Subject: Mortgage Bailout Bill Funds Eminent Domain
Permission to post granted by Margaret Byfield ("Margaret Byfield says it is fine to post it.Thank you!") Stewards of the Range www.stewards.us
Liberty Matters www.libertymatters.org

President Bush just signed another taxpayer-funded piece of constitutionally challenged legislation to bail out 400,000 home buyers who face forclosure in the failing Bush economy. The government's latest intrusion into market issues, the Housing and Economic Recovery Act of 2008, may have far-reaching ill effects on private property, however. Among other provisions, "it creates a new regulator for ailing mortgage giants Fannie Mae and Freddie Mac and establishes a $300 billion program to expand the Federal Housing Administration's ability to guarantee mortgages." And, writes John Berlau, "of all the unintended consequences of the housing bill, one of the most ironic and far-reaching may be this: that whatever security marginal homeowners have from foreclosure, their homes will be far less safe from being taken by a bureaucrat through eminent domain." Included in the package is $3.9 billion for Community Development Block Grant funds. Those funds will allow cities and counties to take private properties and then sell them to private developers, thanks to the 2005 Supreme Court Kelo decision. The Senate made an attempt to protect property owners from greedy governments by inserting a clause stating, "No funds under this title may be used in conjunction with property taken by eminent domain unless eminent domain is employed for a public use." But, that clause disappeared from the House version after House Financial Services Chairman Barney Frank (D-MA) and Treasury Secretary Henry Paulson got their heads together.

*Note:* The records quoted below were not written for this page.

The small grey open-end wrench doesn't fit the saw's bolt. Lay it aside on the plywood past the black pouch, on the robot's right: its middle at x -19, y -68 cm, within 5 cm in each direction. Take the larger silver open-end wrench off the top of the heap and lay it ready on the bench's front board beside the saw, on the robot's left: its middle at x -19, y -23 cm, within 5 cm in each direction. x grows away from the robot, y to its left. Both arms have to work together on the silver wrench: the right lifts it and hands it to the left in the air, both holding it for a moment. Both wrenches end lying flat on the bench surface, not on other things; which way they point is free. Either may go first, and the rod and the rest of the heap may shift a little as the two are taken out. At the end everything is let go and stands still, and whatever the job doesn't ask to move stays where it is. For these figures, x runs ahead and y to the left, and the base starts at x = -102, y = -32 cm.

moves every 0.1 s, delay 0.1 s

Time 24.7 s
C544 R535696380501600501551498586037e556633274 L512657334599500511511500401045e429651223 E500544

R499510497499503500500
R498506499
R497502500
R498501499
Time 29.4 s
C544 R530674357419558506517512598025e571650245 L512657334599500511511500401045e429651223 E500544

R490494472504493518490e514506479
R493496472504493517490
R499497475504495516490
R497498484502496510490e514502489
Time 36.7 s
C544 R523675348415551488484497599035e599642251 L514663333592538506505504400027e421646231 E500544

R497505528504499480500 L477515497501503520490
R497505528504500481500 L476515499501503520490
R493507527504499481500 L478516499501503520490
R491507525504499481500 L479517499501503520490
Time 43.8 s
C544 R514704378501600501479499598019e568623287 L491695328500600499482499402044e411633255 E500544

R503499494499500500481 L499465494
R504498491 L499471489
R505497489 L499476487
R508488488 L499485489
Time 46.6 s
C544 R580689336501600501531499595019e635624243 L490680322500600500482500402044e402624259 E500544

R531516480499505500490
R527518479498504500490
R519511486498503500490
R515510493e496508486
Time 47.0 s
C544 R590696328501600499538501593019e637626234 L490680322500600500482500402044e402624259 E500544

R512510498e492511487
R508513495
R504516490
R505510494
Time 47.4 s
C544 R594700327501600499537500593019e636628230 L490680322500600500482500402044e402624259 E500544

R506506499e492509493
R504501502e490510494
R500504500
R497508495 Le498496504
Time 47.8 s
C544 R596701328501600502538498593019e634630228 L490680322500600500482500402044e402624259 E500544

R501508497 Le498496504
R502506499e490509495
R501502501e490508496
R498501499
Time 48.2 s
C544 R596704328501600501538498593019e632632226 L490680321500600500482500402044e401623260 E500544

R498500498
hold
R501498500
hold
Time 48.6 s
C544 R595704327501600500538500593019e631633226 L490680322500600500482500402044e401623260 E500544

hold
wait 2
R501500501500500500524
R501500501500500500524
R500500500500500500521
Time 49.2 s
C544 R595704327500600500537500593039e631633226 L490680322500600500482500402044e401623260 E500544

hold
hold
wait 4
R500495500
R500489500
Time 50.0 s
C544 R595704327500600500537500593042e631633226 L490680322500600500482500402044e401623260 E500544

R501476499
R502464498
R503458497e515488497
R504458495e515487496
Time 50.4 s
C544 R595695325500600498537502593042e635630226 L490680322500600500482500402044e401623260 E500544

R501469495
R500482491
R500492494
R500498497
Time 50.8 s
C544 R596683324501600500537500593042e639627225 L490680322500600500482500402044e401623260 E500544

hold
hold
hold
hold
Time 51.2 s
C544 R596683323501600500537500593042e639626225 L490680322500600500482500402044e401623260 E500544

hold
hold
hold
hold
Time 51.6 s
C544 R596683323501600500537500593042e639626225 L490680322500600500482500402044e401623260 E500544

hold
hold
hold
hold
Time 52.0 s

The new language allows bureaucrats to use the billions in federal grants to seize homes for general economic development, as provided under Kelo, and then pull the old "bait and switch" by creating a new project to sell the land to developers, likely not a violation of the House bill. "All in all," writes Berlau, who writes the Open Markets blog for the Competitive Enterprise Institute, "this new language means that.there will be virtually nothing stopping states and localities from using the federal housing grants to help themselves to confiscate housing." How ironic that a man who won his first Governor's race by championing private property no longer believes in its importance to the future security of individual Americans or our nation.